Wednesday, May 7, 2014

Goodrich Petroleum Earnings Call

The highlights from the transcript of the earnings call:

-currently operating 3 rigs 
-As many of you are aware, the early wells drilled in the optimal lower landing target experienced drilling problems related to wellbore instability and a specific interval of the TMS just above the lower target. To mitigate these early time drilling challenges, we've revised our go-forward plan of drilling this unconsolidated or rubblized zone at approximately a 70-degree angle rather than the 80 to 85 degrees, as many of the early type wells have been drilled. While a 10 to 15-degree change in angle may not sound like a lot, in reality, we have reduced the area of traverse or contact with the unstable, highly consolidated or rubblized zone from approximately 135 feet of contact to just 25 feet.
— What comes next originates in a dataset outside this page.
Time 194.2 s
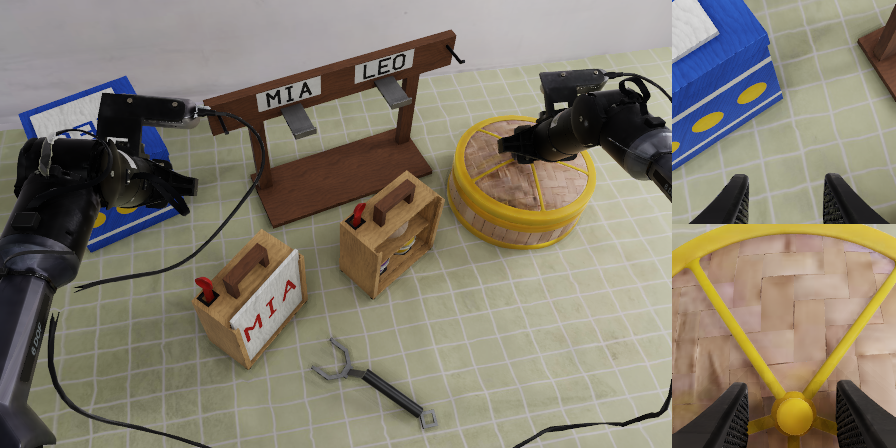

This change has dramatically reduced wellbore instability issues and allowed us to drill this section and land in the lower target without significant drilling problems. 
-Our recently completed wells, the CMR 8-5 and Blades 33-1 were drilled in this manner, as were the 3 most recently drilled wells, where we have recently moved into completion mode on the C.H. Lewis 30-19, Nunnery 12-1 and Beech Grove 94-1 wells. We believe this is the right template and is our design and plan going forward. 
-By landing in the lower target and reverting back to standard drillable composite frac plugs, we've also been able, thus far, to eliminate any of the issues we and others experienced previously with casing deformation and difficulty drilling out frac plugs when landing in the upper target. This process and completion design worked well on the CMR and Blades wells and will be the same procedure used on the Lewis, Nunnery and Beech Grove wells, each of which we expect to be completed by the end of this month.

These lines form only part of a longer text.